The woman made the sound again. Then she closed her dark eyes. She seemed to sleep. Devine took a breath, unclasped his hands. They were squeezed white.
“As far as I know, she’s all right,” I said. “She may have lied to the police. If she did, she might be in danger. Not from the police. Tell me about the other two men.”
“One was a small man, thin. Kind of sandy hair. He came early before we were up. I didn’t like him; he kept looking all around. I told him Carla wasn’t here and hadn’t been. He was a bit arrogant, but nervous. He didn’t seem to know what to do after I told him she wasn’t here. He finally asked if I knew where she was. I told him no, and shut the door on him.”
“Did he have a car?”
“A green sedan, old. He seemed uneasy when he left.”
I described Walter Radford. “Was he like that?”
“Well, I’m not sure. I would have said older, but I’m not certain.”
“The second man?” I said.
Devine shook his head slowly. “Very different. That was when we began to worry. Two of them, and then what this second man was like. He looked like some animal, a bear. He hardly spoke at all. Just said her name: Carla.”
“Short, broad, with big hands and shoulders like a bull?”
“That’s him. I told him Carla wasn’t here. He pushed me away like a feather and went through the whole house. After he looked, he left. I thought of the police, but what had he done?”
“Did you tell either of them where they could find her?”
“No. I don’t know anywhere except her apartment with the girls.”
“Do you know a boy with a gray coupe? Thin, pale, long hair?”
“No.”
Mrs. Devine opened her eyes. “There was a boy like that. He came here with her once. He called a few times after.”
She got up and went out of the room. Devine and I sat. There were noises out of sight: drawers being opened and closed; the sound of rummaging. Then she came back. She carried a torn scrap of paper. She gave it to me.
“It was in a drawer with her things,” she said.
She sat down again in the same chair and closed her eyes. Devine watched her. I looked at the scrap of paper. It had a name and address: Ben Marno, 2 Grove Mews, 5-B.
I stood up, and Devine watched me.
“She’ll be all right,” I said. “If she comes home, or calls, send her to the police. Make her go.”
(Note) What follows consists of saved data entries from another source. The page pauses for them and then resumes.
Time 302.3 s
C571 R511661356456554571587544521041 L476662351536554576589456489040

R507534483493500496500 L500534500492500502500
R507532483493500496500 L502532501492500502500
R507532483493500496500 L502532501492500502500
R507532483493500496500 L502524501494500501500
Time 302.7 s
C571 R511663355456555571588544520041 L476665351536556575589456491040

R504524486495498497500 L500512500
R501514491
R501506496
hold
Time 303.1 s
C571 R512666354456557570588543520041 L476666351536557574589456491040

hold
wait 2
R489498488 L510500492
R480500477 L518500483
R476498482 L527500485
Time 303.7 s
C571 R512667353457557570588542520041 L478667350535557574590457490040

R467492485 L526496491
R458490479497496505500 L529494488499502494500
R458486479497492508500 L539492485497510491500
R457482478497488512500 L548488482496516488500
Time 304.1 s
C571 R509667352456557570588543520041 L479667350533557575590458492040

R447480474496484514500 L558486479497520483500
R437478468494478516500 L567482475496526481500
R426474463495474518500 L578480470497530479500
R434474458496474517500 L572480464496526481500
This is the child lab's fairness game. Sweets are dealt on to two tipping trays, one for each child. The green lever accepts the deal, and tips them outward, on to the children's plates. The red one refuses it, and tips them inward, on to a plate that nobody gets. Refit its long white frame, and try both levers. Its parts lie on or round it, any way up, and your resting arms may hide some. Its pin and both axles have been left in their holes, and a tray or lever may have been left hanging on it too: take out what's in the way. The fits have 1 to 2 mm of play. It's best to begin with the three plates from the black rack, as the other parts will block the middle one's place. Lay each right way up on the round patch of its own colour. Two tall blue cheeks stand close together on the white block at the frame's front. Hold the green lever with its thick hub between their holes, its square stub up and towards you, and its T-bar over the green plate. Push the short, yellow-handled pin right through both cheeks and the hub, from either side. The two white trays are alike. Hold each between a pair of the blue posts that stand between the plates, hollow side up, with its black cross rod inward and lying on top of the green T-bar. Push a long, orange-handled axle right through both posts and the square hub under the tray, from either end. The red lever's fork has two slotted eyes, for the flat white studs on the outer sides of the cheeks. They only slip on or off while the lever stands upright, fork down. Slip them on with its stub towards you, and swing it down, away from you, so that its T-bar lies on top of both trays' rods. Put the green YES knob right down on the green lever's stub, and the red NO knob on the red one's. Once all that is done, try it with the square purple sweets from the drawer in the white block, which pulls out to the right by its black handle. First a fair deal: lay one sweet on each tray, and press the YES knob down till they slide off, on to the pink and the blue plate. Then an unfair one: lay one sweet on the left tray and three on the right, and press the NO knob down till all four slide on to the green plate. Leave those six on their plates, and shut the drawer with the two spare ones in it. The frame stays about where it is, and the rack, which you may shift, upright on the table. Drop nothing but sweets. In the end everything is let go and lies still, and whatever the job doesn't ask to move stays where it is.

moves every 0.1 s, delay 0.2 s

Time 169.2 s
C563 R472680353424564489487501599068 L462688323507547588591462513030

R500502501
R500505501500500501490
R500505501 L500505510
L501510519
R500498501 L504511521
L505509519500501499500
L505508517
“Yeh,” Devine said. “I will.”
I went out to my car. As I drove away, the house was as clean and neat as when I had arrived. But it seemed smaller.
18
I raced the black clouds down from City Island and lost. When I pulled onto the Triborough Bridge, the interlude of sun was over, and the river was gray below. Downstream the lights were on in all the tall buildings. The wind came up, and a driving snow had started when I stopped around the corner from the East Sixty-third Street building.